Fenomena tersebut akhirnya mengundang rasa penasaran banyak orang dari berbagai daerah untuk mendatangi bekas tambang galian C itu beberapa hari terakhir. Lantaran sekadar ingin memastikan kebenaran adanya fenomena tersebut.
Ema Oktaviani, warga Srumbung sekaligus penjaga warung di dekat danau membenarkan adanya fenomena itu. Semula, dirinya tidak mengetahui adanya tumbuhan yang memenuhi danau itu hingga menyebabkan airnya berwarna merah.
Dia baru mengetahui usai banyak orang yang berdatangan dari luar daerah menanyakan danau tersebut. Orang tuanya pun tidak mengetahui hal itu. “Saya tahunya dari orang-orang yang tanya danau itu. Terus dikasih tahu bapak, kalau danaunya berwarna merah. Saya ikut penasaran dan naik untuk memastikan,” ujarnya saat ditemui (15/4).
Selain dari sekitar Magelang, kata Ema, banyak pula orang yang datang dari Jogja dan Klaten. Mereka rela menempuh waktu berjam-jam demi memastikan adanya fenomena itu. Padahal, akses jalan menuju Dam Bego Pendem kurang memadai, lantaran digunakan sebagai jalur truk yang memuat pasir dan batu.
Dia menceritakan, danau itu berwarna merah karena dipenuhi tumbuhan yang memenuhi area Dam Bego Pendem bagian atas. Kemudian terus berkembang dan bermuara ke Dam Tingkir yang berada di bawahnya hingga memenuhi seluruh permukaan air. “Saat ini sebagian sudah mulai turun lagi terbawa arus ke bawah, masuk ke Dam Kelapa,” tambahnya.

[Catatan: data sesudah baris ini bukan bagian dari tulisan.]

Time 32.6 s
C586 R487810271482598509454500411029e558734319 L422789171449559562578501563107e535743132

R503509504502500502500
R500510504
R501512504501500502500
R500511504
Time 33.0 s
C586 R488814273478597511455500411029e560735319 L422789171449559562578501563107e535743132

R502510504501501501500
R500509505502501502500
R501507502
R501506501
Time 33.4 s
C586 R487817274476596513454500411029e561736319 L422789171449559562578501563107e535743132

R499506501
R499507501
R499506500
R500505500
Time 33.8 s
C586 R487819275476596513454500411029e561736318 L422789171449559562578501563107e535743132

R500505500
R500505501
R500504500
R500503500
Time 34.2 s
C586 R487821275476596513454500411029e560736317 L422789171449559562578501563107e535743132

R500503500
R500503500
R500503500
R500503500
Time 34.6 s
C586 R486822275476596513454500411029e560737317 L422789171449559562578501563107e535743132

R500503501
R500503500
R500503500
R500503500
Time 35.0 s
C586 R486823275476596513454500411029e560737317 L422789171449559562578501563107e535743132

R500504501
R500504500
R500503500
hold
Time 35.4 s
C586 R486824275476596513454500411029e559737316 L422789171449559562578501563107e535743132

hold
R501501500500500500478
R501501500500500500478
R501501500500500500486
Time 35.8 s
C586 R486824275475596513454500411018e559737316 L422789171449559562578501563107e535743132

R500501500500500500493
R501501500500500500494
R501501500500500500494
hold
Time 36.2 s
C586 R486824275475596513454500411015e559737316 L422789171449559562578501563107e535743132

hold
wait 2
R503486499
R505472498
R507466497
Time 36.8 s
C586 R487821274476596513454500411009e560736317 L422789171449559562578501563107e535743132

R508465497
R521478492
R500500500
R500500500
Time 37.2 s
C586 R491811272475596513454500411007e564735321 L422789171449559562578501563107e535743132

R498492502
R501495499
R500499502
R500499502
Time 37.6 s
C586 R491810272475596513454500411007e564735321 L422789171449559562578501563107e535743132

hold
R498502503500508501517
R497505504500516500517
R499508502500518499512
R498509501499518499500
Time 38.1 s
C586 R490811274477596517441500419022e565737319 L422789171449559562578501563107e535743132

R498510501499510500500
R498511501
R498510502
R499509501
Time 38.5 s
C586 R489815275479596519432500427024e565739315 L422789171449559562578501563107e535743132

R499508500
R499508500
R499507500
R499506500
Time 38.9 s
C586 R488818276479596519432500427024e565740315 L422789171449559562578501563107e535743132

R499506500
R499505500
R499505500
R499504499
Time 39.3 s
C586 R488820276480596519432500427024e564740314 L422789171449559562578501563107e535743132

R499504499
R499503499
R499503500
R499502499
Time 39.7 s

Dia mengaku tidak tahu pasti jenis tumbuhan tersebut. Entah jenis alga ataupun jamur. Bahkan fenomena itu merupakan kali pertama ada sejak orang tuanya mendirikan warung kecil di sana. “Selama lima tahun saya berjualan di sini, baru kali ini ada fenomena ini,” paparnya.
Sementara itu, salah seorang sopir truk pasir yang akrab disapa Mbek menuturkan, fenomena itu juga merupakan kali pertama dilihatnya. Kendati demikian, dia mengaku tidak tahu jika fenomena tersebut viral di media sosial hingga membuat banyak orang datang.
Dia pun mengatakan tidak sepenuhnya memperhatikan perkembangan tumbuhan yang kini memenuhi semua danau. “Selama di sini malah tidak terlalu memperhatikan. Saya kira ya biasa saja, kaya lumut gitu,” tuturnya.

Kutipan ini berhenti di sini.